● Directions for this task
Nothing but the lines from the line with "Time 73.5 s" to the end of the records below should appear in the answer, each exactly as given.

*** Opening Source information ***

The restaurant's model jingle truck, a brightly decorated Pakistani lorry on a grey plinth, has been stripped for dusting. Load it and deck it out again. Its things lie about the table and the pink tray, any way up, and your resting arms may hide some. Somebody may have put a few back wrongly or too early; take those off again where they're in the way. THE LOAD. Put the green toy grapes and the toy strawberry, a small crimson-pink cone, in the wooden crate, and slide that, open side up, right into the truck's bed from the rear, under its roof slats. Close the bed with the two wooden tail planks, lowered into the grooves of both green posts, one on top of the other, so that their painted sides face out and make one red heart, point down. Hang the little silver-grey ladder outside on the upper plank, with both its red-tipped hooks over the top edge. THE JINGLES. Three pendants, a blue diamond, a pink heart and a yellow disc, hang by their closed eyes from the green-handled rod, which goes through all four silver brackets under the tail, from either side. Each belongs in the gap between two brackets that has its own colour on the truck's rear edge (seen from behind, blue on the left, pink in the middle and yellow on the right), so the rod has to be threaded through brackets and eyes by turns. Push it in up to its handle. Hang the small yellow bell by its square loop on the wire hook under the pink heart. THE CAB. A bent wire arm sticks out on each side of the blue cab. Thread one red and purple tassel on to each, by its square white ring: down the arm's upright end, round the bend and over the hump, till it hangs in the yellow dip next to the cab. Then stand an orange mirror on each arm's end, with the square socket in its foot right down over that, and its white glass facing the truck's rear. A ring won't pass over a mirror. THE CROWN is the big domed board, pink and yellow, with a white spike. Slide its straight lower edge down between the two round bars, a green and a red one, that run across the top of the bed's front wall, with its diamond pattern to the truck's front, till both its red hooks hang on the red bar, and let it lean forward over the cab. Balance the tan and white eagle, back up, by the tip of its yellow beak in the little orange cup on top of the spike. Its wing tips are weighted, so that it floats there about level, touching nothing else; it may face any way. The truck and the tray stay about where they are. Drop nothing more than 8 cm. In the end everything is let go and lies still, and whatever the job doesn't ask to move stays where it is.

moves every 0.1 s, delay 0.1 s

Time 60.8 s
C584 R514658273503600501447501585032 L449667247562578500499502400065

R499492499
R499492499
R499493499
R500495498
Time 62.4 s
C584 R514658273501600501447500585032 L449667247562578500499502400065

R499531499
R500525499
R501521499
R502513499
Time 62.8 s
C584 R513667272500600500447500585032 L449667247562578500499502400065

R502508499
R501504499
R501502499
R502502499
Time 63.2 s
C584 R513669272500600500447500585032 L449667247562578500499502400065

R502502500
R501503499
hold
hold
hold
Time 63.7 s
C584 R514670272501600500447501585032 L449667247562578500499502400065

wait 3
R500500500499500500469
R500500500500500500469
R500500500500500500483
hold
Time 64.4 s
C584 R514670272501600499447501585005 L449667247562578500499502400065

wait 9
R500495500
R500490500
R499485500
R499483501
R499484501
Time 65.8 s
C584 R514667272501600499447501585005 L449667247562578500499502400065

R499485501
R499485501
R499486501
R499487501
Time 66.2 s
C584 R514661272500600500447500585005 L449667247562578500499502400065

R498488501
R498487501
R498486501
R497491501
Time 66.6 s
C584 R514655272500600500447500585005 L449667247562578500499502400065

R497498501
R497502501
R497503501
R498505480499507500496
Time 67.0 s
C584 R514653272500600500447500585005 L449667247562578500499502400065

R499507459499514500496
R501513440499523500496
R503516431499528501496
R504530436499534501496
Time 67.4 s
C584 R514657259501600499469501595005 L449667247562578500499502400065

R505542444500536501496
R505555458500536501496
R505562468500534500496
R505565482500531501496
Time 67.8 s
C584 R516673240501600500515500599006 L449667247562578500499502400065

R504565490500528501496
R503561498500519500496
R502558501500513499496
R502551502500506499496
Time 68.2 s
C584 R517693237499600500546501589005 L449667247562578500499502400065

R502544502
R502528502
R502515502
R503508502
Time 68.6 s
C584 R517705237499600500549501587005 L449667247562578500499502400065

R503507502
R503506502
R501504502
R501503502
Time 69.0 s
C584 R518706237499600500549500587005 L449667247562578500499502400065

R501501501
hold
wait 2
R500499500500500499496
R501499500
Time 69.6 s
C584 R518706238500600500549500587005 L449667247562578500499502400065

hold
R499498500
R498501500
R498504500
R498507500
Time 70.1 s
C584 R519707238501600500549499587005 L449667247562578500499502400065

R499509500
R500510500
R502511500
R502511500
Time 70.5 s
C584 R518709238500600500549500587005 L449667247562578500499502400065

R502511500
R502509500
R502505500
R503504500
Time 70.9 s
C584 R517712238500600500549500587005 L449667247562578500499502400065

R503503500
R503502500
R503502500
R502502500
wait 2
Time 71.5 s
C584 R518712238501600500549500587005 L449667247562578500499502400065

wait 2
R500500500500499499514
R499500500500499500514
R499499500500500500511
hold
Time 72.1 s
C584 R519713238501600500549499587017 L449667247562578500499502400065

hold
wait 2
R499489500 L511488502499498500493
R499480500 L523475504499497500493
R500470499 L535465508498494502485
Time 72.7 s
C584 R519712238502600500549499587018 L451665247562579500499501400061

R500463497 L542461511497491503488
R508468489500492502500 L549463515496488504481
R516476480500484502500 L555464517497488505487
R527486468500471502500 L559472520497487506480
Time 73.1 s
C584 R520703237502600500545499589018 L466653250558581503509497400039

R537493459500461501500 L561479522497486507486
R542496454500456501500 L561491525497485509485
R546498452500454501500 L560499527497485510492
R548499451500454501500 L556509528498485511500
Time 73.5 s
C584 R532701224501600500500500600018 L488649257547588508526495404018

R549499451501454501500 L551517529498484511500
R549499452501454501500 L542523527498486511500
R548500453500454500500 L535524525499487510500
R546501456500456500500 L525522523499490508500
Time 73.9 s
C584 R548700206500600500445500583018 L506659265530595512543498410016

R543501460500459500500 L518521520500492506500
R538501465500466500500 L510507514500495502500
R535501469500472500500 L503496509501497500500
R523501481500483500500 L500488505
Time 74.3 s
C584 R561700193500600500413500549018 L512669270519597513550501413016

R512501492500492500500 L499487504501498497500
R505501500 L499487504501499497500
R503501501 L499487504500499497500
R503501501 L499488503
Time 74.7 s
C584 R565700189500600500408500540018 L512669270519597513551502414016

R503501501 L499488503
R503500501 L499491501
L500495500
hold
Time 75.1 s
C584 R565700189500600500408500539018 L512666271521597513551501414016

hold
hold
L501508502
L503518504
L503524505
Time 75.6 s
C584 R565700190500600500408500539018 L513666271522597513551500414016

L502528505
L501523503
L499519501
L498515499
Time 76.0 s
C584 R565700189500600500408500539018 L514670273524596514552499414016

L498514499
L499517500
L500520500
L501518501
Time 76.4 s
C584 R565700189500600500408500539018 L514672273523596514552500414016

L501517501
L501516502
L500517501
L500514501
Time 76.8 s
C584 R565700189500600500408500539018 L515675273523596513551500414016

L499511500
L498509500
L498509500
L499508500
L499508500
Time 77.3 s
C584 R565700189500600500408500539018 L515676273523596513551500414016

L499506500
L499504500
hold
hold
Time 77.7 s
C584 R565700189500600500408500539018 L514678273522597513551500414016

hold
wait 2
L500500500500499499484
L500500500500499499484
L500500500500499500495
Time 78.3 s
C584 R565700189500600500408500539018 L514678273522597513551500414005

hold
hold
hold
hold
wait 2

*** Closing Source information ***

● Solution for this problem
Time 73.5 s
C584 R532701224501600500500500600018 L488649257547588508526495404018

R549499451501454501500 L551517529498484511500
R549499452501454501500 L542523527498486511500
R548500453500454500500 L535524525499487510500
R546501456500456500500 L525522523499490508500
Time 73.9 s
C584 R548700206500600500445500583018 L506659265530595512543498410016

R543501460500459500500 L518521520500492506500
R538501465500466500500 L510507514500495502500
R535501469500472500500 L503496509501497500500
R523501481500483500500 L500488505
Time 74.3 s
C584 R561700193500600500413500549018 L512669270519597513550501413016

R512501492500492500500 L499487504501498497500
R505501500 L499487504501499497500
R503501501 L499487504500499497500
R503501501 L499488503
Time 74.7 s
C584 R565700189500600500408500540018 L512669270519597513551502414016

R503501501 L499488503
R503500501 L499491501
L500495500
hold
Time 75.1 s
C584 R565700189500600500408500539018 L512666271521597513551501414016

hold
hold
L501508502
L503518504
L503524505
Time 75.6 s
C584 R565700190500600500408500539018 L513666271522597513551500414016

L502528505
L501523503
L499519501
L498515499
Time 76.0 s
C584 R565700189500600500408500539018 L514670273524596514552499414016

L498514499
L499517500
L500520500
L501518501
Time 76.4 s
C584 R565700189500600500408500539018 L514672273523596514552500414016

L501517501
L501516502
L500517501
L500514501
Time 76.8 s
C584 R565700189500600500408500539018 L515675273523596513551500414016

L499511500
L498509500
L498509500
L499508500
L499508500
Time 77.3 s
C584 R565700189500600500408500539018 L515676273523596513551500414016

L499506500
L499504500
hold
hold
Time 77.7 s
C584 R565700189500600500408500539018 L514678273522597513551500414016

hold
wait 2
L500500500500499499484
L500500500500499499484
L500500500500499500495
Time 78.3 s
C584 R565700189500600500408500539018 L514678273522597513551500414005

hold
hold
hold
hold
wait 2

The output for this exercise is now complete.